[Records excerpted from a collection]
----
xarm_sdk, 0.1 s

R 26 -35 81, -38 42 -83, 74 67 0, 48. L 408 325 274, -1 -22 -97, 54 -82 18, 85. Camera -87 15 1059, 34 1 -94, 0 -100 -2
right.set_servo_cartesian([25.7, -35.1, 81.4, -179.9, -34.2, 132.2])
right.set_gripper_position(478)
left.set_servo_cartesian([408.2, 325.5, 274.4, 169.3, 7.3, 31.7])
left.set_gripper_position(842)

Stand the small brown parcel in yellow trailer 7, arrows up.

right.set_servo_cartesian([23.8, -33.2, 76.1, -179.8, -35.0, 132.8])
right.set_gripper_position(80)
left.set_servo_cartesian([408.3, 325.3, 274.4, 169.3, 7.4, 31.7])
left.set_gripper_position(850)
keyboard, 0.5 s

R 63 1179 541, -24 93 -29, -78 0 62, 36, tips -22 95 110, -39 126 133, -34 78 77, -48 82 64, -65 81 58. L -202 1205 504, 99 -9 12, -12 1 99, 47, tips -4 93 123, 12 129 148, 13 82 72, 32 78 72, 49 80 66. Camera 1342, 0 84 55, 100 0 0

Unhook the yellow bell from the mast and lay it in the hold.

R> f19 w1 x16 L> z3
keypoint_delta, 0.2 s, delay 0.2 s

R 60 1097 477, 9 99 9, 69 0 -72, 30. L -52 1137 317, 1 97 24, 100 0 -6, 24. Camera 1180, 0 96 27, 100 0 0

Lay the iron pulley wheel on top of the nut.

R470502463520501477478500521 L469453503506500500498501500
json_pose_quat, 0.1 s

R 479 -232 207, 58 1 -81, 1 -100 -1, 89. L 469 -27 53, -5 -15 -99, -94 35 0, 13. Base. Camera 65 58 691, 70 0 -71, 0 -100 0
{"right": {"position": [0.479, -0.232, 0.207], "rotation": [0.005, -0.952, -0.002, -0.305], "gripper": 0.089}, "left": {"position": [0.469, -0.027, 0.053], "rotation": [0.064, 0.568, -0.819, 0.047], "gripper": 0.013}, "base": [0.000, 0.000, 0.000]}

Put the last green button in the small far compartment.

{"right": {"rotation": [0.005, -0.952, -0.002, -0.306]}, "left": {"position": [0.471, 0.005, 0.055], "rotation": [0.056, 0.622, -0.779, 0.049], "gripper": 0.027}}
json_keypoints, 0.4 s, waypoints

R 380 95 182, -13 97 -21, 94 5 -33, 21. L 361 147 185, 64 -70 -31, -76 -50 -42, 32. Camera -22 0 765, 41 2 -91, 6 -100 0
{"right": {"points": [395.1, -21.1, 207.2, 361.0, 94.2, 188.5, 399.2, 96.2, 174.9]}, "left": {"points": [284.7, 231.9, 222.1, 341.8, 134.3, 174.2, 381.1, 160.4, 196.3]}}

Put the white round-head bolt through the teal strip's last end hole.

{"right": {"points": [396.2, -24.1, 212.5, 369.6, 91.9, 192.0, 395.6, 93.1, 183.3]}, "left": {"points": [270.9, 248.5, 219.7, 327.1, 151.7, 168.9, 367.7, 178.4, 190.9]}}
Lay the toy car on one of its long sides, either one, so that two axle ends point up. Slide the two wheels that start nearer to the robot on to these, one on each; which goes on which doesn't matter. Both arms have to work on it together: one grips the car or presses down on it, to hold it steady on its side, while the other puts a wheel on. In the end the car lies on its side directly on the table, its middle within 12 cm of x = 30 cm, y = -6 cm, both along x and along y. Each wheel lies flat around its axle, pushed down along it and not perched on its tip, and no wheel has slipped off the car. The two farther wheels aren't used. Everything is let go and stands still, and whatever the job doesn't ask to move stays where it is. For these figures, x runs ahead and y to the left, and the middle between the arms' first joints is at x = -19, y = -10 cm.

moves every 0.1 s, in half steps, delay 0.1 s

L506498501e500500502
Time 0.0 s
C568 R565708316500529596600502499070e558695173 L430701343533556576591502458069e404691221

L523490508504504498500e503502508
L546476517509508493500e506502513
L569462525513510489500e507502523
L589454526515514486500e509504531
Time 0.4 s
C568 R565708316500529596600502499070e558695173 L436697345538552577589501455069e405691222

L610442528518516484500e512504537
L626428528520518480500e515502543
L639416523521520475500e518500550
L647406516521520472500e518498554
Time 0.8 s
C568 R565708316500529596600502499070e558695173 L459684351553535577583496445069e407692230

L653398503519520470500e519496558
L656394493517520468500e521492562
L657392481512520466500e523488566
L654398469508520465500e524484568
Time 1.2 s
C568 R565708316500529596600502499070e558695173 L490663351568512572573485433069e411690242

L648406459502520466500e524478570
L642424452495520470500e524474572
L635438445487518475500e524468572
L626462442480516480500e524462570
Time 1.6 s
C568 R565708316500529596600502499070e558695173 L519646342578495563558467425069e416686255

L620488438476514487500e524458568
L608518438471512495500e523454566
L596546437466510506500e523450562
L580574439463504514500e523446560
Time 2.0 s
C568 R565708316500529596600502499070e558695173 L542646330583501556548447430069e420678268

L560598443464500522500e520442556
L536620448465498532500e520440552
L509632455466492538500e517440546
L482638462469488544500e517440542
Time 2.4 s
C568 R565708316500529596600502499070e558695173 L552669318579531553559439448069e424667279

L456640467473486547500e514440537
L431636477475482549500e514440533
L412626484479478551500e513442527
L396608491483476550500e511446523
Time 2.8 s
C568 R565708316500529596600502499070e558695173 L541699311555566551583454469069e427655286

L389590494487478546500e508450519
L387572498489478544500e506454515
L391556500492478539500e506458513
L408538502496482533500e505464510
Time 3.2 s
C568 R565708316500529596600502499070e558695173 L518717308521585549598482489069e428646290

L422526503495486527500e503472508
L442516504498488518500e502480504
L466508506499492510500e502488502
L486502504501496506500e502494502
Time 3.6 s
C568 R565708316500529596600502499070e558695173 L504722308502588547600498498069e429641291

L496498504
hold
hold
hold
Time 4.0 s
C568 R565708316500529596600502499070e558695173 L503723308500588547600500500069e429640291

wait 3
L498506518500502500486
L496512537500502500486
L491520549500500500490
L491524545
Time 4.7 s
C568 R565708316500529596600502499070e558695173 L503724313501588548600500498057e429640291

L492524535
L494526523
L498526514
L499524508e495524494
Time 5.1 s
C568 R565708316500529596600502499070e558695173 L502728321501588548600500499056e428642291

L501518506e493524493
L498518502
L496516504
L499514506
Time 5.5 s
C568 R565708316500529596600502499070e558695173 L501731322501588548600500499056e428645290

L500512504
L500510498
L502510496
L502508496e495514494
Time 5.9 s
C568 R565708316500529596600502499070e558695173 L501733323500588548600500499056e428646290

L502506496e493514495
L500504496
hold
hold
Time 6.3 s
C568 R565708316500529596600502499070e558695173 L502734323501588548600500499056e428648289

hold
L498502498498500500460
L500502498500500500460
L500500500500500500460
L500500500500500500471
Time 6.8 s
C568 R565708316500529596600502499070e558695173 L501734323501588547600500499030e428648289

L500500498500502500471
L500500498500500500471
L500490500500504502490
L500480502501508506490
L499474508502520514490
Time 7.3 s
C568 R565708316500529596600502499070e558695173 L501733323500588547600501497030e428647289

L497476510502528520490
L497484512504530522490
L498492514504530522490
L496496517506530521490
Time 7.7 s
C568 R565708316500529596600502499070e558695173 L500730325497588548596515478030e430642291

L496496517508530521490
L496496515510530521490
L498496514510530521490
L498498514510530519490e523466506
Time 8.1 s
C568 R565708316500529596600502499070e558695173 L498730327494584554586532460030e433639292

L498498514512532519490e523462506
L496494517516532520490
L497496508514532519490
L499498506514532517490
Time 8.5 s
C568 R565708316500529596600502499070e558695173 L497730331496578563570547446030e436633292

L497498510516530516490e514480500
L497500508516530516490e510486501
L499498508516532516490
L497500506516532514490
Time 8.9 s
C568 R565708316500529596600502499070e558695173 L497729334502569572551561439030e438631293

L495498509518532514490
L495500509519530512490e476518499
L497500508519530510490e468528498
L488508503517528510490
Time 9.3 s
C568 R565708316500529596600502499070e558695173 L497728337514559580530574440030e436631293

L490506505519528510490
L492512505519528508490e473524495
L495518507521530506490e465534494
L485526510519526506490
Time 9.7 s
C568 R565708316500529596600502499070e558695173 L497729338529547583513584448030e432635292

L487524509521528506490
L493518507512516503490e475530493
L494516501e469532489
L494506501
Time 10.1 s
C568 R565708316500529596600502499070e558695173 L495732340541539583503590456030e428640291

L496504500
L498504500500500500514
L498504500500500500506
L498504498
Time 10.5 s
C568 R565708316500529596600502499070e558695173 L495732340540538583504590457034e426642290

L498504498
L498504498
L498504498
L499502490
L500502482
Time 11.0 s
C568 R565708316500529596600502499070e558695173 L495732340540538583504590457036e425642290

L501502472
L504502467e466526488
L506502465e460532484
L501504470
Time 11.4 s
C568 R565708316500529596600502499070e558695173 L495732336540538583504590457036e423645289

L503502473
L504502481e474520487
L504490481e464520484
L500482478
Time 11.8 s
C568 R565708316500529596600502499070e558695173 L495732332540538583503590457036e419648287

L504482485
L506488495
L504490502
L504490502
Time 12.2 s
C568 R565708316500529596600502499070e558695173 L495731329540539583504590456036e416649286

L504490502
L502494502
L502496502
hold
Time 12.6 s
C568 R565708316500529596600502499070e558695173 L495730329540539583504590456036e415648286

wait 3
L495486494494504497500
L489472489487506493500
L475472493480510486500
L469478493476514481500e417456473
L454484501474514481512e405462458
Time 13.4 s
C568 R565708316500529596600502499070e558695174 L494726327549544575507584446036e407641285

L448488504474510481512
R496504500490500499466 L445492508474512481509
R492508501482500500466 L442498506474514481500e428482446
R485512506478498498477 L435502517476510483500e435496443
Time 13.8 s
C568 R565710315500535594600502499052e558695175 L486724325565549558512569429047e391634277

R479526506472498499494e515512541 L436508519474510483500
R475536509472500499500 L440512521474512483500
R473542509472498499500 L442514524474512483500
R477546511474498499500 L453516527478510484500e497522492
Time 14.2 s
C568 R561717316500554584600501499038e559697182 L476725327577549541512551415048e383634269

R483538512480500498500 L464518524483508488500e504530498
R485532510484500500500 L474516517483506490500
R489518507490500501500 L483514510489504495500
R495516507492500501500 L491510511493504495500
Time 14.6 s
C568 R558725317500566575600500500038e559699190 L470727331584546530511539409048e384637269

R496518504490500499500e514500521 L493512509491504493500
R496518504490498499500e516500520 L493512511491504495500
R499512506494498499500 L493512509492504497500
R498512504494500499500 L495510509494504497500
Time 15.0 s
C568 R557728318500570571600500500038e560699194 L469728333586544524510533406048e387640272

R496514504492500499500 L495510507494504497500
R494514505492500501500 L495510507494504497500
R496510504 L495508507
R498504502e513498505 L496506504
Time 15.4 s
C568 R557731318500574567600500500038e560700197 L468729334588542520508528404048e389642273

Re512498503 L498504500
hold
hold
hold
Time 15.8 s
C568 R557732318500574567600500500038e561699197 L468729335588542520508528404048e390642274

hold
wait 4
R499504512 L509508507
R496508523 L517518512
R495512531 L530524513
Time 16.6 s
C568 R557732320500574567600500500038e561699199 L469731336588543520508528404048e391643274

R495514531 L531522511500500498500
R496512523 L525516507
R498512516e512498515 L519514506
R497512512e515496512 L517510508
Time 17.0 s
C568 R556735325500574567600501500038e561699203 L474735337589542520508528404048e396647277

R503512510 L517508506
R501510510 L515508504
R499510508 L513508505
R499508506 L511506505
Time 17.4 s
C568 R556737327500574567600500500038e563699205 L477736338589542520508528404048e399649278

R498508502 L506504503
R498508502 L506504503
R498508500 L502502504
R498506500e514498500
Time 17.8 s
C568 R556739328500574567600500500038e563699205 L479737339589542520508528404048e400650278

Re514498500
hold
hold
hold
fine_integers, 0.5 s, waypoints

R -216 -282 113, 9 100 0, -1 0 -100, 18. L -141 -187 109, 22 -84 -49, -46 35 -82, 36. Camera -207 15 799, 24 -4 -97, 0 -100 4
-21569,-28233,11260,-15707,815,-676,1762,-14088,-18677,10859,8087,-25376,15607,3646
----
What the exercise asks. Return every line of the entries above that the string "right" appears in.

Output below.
right.set_servo_cartesian([25.7, -35.1, 81.4, -179.9, -34.2, 132.2])
right.set_gripper_position(478)
right.set_servo_cartesian([23.8, -33.2, 76.1, -179.8, -35.0, 132.8])
right.set_gripper_position(80)
{"right": {"position": [0.479, -0.232, 0.207], "rotation": [0.005, -0.952, -0.002, -0.305], "gripper": 0.089}, "left": {"position": [0.469, -0.027, 0.053], "rotation": [0.064, 0.568, -0.819, 0.047], "gripper": 0.013}, "base": [0.000, 0.000, 0.000]}
{"right": {"rotation": [0.005, -0.952, -0.002, -0.306]}, "left": {"position": [0.471, 0.005, 0.055], "rotation": [0.056, 0.622, -0.779, 0.049], "gripper": 0.027}}
{"right": {"points": [395.1, -21.1, 207.2, 361.0, 94.2, 188.5, 399.2, 96.2, 174.9]}, "left": {"points": [284.7, 231.9, 222.1, 341.8, 134.3, 174.2, 381.1, 160.4, 196.3]}}
{"right": {"points": [396.2, -24.1, 212.5, 369.6, 91.9, 192.0, 395.6, 93.1, 183.3]}, "left": {"points": [270.9, 248.5, 219.7, 327.1, 151.7, 168.9, 367.7, 178.4, 190.9]}}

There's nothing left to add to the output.